一方後に残った彼のパパとママは帰り支度を始めていました。
「ねえ、あなた。」
「ん?」
ママの呼ぶ声に、パパは無愛想に返事をしました。
「どうして、後をお継ぎにならないの。例のご病気のため?」
ママの質問に、パパは手を止めると、窓辺に立ち外を眺めながらゆっくりと話始めました。
「それだけなら、なんとかしてるさ。」
そう言ってからパパは突然服を脱ぎ始めました。
「きゃあ。」
ママは慌てて顔を隠すとしゃがみ込んでしまいました。
「なに恥ずかしがってんだよ。」
「変態。」
「勘違いするなよ。さあこっちを向いてごらん。」
ママは恐る恐る立ち上がりながらパパの方を向きました。
「きゃあ。」
「トナカイアレルギ−なのさ。」
そう言ったパパの体には小さな赤いぶつぶつがびっしりとならんでいました。しかもそれは、おなかと背中だけにありました。

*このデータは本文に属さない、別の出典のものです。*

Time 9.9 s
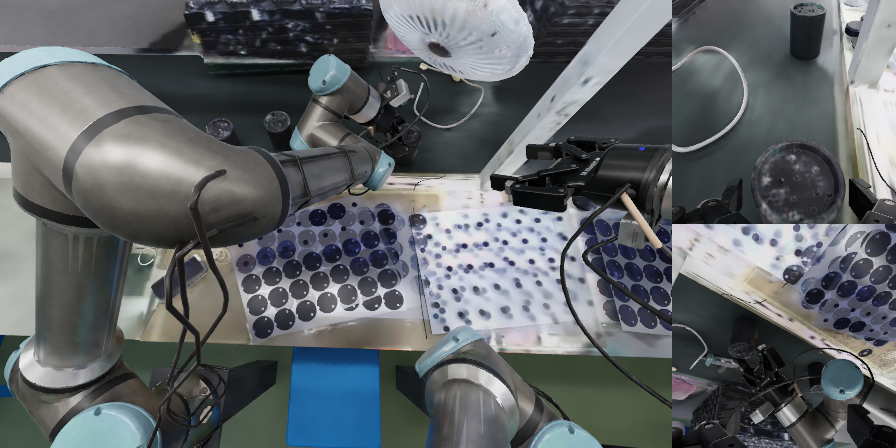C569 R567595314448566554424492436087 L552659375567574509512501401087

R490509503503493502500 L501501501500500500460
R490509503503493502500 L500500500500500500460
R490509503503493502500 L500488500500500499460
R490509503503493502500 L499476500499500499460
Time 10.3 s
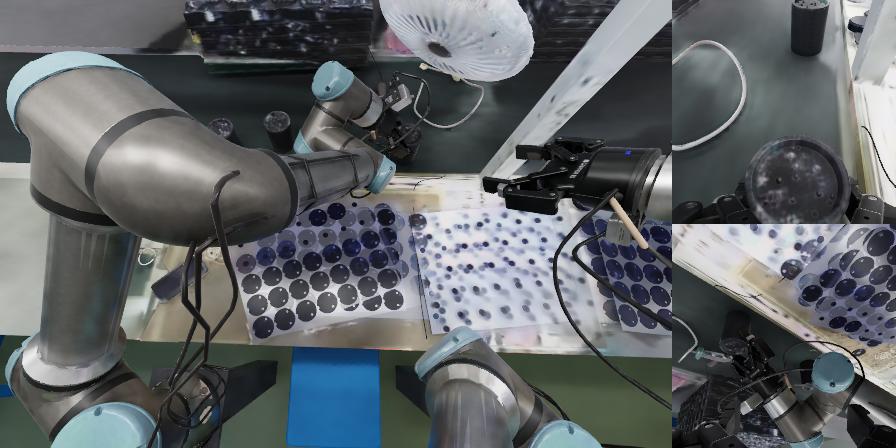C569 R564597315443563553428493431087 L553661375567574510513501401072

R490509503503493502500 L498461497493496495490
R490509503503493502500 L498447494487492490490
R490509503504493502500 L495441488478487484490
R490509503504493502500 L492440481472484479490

「わかったろ、このせいで僕はルディから落ちて高所恐怖症になったのさ。その時が初めてだったから驚いたよ。」
セルジュは服を素早く着ると、帰り支度を続けました。
「でもどうして、どうしてあなただけが。」
ママは納得がいきませんでした。そりゃそうでしょう。サンタクロ−スの家族にトナカ
イの毛のアレルギ−だなんて。
「どうやら、僕だけではないらしいんだ。実は家は、代々女系家族なんだ。それでいつも婿養子を迎えているらしいんだ。ところが、たまに男が生まれることがあるんだが、なぜか、男性は皆アレルギ−体質なんだ。おじいさんは、婿にきたから知らないしおばあさんも知らないはずさ。ひいおばあちゃんが、ぼくがルディから落ちたと知ってそっと教えてくれたんだ。ひいおばあちゃんの兄がやっぱりそうだったんだって。」
「それじゃあ三太も。」
「たぶん。」
「パパ、ママ。すてきだったよ。皆とっても喜んでたよ。」
三太は、帰ってくると見てきたことを次々と話しました。人形を大切そうに抱えていた女の子のことや、プレゼントの弓矢でインディアンごっこをしていた男の子、三太が間違えて逆に置いてしまったプレゼントに気付き取り替えて仲直りをした兄弟のことなど彼の話は尽きることがありませんでした。そんな三太を見てママは、思わず一筋の涙をこぼしてしまいました。
「うれしいのよ。そう、良かったわね。」
「うん。最高のプレセントさ。何たってパパもママも一緒にいるんだもん。」
その夜三太は、ルディの背中に乗って世界中を飛び回る夢をみました。
「三太、朝ですよ。もう起きなさい。」
ママの声で目覚めた三太少年は、辺りを見てびっくりしました。そこは、彼の部屋だったからでした。
「ママ、サンタさんは。」
「なんですか、三太は、おまえでしょ。」
ママは台所で、朝御飯の用意をしています。
「サンタクロ−スだよ。僕のおじいちゃんの。」
「えっ?!」
「パパは、知ってるよね。」
「さあて、知らんなあ。おまえ夢でもみたんじゃないか。」
「夢なんかじゃないや。」
三太は、自分の部屋へ駆け込むと部屋中探し始めました。彼自身なにを探しているのかわかりませんでしたが、なにか夢でないとゆう証拠が欲しかったのです。でもそんなものは、どこにもありませんでした。
「三太、食事にしますよ。早く着替えてらっしゃい。」
「はあい。」
三太はしぶしぶパジャマをぬぎました。
「あああ、やっぱり夢だったのかな。」
そうつぶやく彼の背中には、小さな赤いつぶが、てんてんとあったのでした。